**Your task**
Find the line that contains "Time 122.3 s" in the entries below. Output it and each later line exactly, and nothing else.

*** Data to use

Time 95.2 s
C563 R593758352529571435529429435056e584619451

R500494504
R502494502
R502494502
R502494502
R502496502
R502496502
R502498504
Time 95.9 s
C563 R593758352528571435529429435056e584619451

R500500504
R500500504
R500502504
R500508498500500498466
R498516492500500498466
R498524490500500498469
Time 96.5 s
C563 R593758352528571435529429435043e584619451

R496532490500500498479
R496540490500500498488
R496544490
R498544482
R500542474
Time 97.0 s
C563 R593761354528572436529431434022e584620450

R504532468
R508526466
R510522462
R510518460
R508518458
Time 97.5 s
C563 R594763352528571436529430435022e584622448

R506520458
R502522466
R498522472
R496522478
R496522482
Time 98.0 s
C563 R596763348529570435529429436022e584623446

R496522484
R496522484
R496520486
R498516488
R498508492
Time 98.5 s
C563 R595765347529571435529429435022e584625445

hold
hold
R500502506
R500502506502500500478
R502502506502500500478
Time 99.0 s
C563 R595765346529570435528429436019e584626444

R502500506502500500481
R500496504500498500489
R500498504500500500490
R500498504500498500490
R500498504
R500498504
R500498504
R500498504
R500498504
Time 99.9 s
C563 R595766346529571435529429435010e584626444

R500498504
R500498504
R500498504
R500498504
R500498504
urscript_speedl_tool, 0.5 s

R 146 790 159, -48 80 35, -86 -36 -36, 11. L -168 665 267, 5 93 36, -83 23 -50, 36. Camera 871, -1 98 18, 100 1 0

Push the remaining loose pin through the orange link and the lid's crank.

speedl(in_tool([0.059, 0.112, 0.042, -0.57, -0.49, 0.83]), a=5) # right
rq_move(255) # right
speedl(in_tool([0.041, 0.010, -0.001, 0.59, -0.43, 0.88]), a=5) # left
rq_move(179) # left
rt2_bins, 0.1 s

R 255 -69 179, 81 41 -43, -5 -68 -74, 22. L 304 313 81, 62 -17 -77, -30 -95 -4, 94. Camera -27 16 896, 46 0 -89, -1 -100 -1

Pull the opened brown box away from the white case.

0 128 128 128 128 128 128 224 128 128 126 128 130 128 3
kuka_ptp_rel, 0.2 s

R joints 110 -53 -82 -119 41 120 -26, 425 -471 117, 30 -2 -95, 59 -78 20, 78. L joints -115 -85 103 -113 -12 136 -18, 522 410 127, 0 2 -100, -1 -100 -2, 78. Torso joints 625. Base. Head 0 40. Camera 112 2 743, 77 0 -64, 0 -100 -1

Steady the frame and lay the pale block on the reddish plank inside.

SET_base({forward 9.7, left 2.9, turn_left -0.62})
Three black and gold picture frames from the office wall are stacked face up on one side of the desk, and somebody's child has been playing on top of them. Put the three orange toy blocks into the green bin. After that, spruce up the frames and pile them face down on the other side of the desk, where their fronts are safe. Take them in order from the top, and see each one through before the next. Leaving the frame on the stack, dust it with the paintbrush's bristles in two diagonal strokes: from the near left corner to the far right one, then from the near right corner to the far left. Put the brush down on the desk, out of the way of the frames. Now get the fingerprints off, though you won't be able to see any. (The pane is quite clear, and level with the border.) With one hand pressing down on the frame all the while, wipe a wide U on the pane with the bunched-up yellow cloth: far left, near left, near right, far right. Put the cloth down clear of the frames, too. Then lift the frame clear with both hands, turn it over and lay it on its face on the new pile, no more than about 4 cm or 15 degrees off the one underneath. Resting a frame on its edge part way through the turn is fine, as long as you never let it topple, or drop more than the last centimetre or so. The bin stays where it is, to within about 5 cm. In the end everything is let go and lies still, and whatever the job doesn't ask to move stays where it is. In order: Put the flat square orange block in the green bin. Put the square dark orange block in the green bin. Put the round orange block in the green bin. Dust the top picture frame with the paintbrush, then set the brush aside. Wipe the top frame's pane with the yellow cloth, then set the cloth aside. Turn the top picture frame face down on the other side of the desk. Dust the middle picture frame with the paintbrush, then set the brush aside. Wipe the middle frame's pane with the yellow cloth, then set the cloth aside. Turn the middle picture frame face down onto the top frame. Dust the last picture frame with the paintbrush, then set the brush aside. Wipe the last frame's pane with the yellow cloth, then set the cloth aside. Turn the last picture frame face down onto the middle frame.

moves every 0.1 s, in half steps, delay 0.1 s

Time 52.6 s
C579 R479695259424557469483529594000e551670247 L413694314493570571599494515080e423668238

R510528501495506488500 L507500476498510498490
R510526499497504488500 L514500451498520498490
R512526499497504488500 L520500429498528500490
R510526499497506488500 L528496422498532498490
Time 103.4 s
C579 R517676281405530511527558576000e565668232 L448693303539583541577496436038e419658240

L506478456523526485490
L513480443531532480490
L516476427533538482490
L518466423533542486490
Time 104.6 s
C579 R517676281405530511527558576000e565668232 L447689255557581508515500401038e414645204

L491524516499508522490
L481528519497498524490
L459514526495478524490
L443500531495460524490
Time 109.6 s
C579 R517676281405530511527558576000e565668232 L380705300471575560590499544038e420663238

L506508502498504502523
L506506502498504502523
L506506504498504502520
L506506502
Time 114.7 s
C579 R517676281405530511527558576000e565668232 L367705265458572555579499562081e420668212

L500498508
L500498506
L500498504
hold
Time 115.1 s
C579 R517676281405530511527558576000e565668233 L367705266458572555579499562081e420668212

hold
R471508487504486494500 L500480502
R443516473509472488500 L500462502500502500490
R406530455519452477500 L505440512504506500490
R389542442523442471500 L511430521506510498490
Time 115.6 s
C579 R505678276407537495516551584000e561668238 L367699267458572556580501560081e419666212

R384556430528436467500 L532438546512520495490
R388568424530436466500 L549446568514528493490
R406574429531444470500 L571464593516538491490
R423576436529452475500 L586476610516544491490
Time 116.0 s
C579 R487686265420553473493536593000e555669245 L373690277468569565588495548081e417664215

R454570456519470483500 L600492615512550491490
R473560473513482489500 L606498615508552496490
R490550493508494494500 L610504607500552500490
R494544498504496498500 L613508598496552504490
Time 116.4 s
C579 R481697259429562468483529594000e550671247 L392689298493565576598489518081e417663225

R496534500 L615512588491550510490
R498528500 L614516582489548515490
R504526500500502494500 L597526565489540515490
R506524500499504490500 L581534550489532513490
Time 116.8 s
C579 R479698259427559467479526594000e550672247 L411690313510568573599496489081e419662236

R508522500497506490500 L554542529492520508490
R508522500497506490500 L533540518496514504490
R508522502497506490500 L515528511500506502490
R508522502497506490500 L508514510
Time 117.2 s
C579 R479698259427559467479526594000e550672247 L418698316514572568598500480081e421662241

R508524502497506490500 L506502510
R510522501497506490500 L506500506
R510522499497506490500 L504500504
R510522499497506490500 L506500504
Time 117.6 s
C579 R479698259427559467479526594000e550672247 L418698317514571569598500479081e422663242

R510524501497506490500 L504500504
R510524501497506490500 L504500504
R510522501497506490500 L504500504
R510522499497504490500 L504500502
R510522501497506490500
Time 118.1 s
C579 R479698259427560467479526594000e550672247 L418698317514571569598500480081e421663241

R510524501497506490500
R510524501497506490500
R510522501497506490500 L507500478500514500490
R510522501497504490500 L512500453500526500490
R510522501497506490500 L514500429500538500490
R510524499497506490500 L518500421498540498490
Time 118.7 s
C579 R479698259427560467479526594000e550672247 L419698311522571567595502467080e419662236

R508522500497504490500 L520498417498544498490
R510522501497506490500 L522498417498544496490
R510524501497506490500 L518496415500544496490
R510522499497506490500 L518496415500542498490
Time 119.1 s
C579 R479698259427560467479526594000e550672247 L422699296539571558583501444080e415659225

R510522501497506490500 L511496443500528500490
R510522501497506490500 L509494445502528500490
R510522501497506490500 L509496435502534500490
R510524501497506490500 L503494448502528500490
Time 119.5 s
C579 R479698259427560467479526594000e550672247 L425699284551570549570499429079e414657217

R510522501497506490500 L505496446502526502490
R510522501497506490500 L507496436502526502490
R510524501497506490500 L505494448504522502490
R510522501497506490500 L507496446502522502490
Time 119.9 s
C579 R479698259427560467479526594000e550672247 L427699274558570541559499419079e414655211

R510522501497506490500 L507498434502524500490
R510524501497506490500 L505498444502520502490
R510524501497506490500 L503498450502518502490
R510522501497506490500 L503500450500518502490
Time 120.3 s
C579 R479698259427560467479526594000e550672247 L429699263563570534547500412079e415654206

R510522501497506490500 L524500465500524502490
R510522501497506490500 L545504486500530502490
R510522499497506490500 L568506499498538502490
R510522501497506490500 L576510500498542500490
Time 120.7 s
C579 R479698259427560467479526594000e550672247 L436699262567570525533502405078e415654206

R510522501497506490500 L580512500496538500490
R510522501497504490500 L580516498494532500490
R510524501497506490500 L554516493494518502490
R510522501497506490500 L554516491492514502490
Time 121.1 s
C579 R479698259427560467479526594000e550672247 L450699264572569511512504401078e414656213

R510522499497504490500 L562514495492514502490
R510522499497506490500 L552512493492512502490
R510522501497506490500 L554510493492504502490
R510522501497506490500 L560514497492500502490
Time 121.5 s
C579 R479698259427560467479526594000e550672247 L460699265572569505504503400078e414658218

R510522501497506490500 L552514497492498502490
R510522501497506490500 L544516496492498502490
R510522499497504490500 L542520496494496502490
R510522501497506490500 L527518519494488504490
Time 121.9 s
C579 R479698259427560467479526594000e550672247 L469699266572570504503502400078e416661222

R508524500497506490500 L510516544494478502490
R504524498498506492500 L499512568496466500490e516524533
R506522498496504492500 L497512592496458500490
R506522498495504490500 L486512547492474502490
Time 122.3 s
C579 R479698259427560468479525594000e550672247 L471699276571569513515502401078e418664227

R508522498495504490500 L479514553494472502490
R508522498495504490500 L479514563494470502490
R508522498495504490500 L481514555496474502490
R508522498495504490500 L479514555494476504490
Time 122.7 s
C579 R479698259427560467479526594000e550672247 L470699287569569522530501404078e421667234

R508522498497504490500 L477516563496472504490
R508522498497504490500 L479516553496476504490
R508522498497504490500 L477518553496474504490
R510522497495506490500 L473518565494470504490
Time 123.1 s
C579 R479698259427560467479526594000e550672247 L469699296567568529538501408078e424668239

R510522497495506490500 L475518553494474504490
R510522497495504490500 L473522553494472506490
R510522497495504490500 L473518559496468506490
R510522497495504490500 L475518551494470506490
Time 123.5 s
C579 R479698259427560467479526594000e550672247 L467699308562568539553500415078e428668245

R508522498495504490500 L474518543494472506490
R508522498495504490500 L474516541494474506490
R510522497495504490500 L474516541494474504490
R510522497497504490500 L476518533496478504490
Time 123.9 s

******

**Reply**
Time 122.3 s
C579 R479698259427560468479525594000e550672247 L471699276571569513515502401078e418664227

R508522498495504490500 L479514553494472502490
R508522498495504490500 L479514563494470502490
R508522498495504490500 L481514555496474502490
R508522498495504490500 L479514555494476504490
Time 122.7 s
C579 R479698259427560467479526594000e550672247 L470699287569569522530501404078e421667234

R508522498497504490500 L477516563496472504490
R508522498497504490500 L479516553496476504490
R508522498497504490500 L477518553496474504490
R510522497495506490500 L473518565494470504490
Time 123.1 s
C579 R479698259427560467479526594000e550672247 L469699296567568529538501408078e424668239

R510522497495506490500 L475518553494474504490
R510522497495504490500 L473522553494472506490
R510522497495504490500 L473518559496468506490
R510522497495504490500 L475518551494470506490
Time 123.5 s
C579 R479698259427560467479526594000e550672247 L467699308562568539553500415078e428668245

R508522498495504490500 L474518543494472506490
R508522498495504490500 L474516541494474506490
R510522497495504490500 L474516541494474504490
R510522497497504490500 L476518533496478504490
Time 123.9 s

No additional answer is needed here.